Stuart Davis (American, 1892–1964)

Title:

Swing Landscape

Date:

1938

Medium(s):

Oil on canvas

Dimensions:

86 3/4 × 173 1/8 in.

Accession Number:

42.1

Credit Line:

Allocated by the U.S. Government, Commissioned through the New Deal Art Projects, Eskenazi Museum of Art, Indiana University

Location:

Eskenazi Gallery, European and American Art, Modern and Contemporary, Henry Radford Hope Wing, 1st Floor

Activity: Jazz and Abstraction

Listen to 'April Showers' one time through. Then, using a pencil and paper (available at the Welcome Center) draw your own jazz-inspired abstract artwork. If you need help getting started, consider these tips:

> Draw what you feel! What emotions or memories does 'April Showers' evoke for you? Try imagining those feelings in visual terms (line, shape, texture, value) and drawing them.
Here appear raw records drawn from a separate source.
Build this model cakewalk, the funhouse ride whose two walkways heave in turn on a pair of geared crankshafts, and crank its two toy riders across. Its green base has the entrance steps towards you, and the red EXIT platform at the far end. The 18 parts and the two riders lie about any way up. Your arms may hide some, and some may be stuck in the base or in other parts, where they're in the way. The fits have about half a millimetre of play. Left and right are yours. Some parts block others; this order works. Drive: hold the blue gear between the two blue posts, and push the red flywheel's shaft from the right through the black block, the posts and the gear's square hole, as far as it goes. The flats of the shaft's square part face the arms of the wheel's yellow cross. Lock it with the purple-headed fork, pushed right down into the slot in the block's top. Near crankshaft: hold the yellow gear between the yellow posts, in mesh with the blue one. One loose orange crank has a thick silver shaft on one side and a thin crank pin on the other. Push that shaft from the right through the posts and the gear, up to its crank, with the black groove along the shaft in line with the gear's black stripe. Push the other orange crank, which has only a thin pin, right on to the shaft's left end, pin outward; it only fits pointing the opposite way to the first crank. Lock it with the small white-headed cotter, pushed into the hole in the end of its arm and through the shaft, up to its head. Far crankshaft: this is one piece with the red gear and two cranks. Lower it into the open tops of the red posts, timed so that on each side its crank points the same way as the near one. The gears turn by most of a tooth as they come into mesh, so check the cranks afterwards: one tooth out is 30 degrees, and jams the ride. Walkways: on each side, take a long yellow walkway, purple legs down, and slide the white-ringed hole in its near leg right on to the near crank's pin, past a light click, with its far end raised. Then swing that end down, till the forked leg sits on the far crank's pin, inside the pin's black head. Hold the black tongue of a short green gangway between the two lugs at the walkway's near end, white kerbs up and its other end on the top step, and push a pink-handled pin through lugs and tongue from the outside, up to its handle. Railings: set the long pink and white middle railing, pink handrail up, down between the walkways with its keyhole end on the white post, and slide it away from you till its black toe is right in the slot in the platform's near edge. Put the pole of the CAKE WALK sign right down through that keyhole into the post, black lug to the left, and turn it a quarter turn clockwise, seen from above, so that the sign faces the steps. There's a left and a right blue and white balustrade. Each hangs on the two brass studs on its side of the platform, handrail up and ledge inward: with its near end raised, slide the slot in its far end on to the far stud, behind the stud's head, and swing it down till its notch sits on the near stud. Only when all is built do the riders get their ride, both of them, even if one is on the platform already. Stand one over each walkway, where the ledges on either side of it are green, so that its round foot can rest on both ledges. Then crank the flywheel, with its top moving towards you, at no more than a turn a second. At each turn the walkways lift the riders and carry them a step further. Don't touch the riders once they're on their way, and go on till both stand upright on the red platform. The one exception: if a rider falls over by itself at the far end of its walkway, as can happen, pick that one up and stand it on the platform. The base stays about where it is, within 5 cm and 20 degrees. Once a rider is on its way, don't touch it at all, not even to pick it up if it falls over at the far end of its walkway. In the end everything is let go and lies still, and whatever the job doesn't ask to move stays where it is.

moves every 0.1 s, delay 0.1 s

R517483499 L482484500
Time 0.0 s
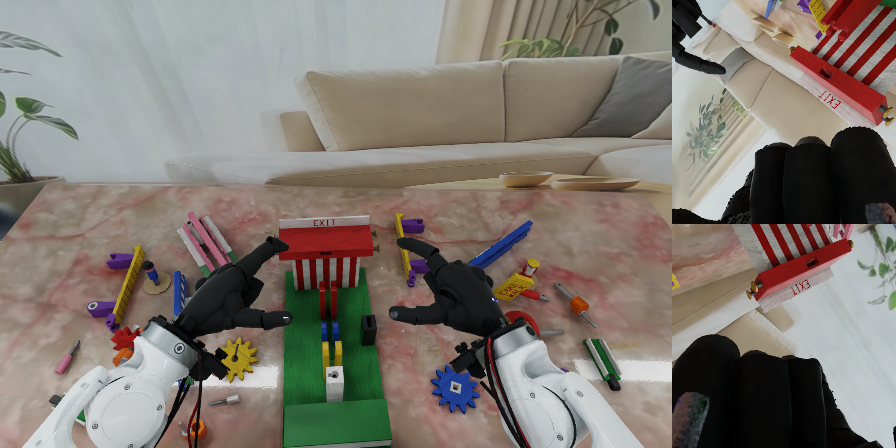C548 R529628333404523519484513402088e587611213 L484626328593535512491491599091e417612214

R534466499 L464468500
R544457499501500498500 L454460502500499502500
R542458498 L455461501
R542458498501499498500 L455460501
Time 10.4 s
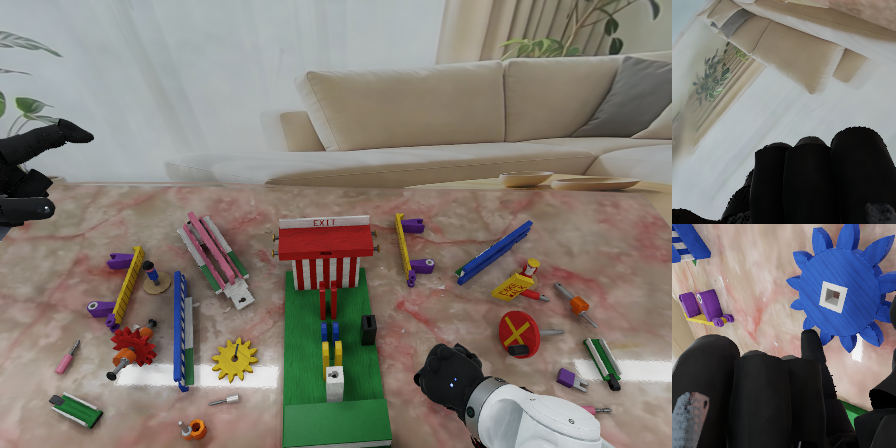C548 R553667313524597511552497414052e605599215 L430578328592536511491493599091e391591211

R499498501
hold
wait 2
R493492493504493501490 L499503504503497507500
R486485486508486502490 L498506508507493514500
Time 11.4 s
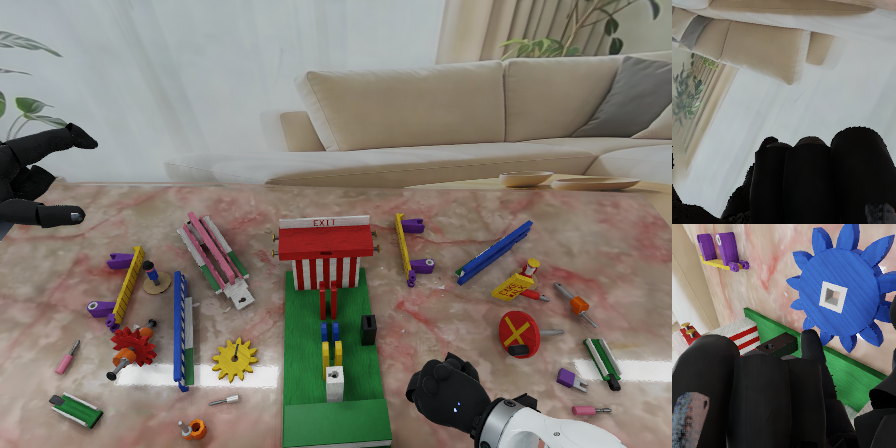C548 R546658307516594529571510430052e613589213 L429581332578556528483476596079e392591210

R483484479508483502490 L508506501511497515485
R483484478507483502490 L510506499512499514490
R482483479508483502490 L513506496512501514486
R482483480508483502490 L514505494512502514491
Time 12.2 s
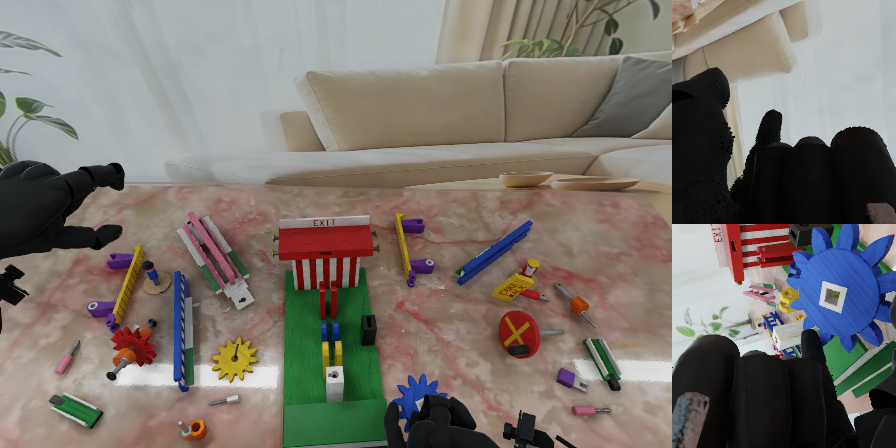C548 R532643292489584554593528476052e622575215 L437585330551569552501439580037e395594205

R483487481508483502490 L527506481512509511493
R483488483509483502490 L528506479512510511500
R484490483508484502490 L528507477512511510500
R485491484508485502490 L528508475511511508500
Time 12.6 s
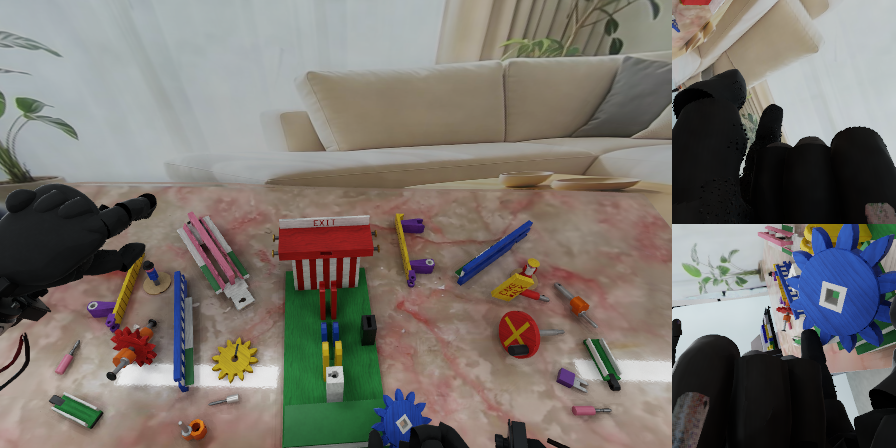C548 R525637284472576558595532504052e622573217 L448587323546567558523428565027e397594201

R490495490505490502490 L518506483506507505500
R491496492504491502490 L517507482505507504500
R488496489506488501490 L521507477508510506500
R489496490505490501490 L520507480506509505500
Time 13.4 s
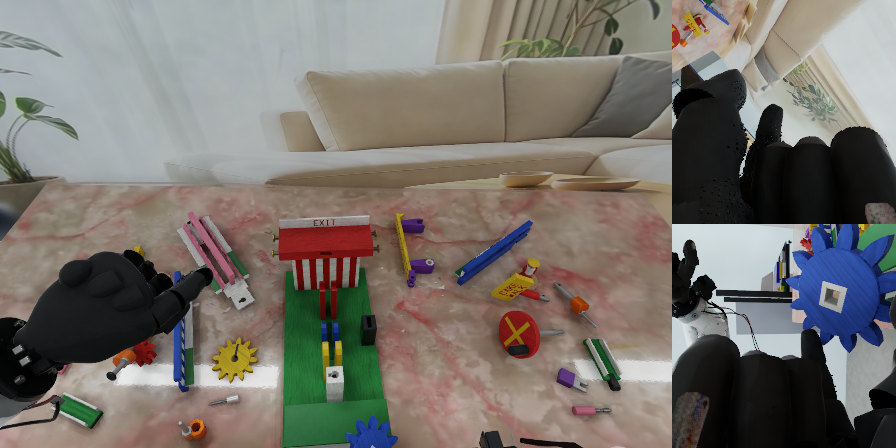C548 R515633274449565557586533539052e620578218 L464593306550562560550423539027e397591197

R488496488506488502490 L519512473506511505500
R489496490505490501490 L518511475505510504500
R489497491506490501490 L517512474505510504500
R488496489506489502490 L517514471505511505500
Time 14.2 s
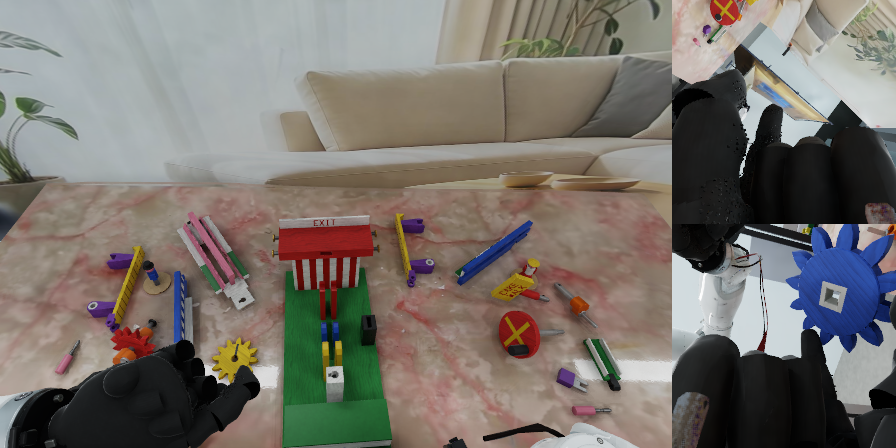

> Start with something real! Pick a person or thing from real life and try representing it in an abstract way. If you choose a person, what shape might represent them? Are the lines of that shape jagged, soft, or something in between? If you select an object, how might you simplify that object and draw it using one or two shapes or lines?

> Start with space! Try dividing the page into segments or use lines and shapes to start organizing the space of your composition.

> Let there be doodles! Let your hand draw automatically or try doodling without lifting your pencil from the page.

> Forget the pencil! Let the paper be your medium by folding, crumpling, or twisting it into an abstract form.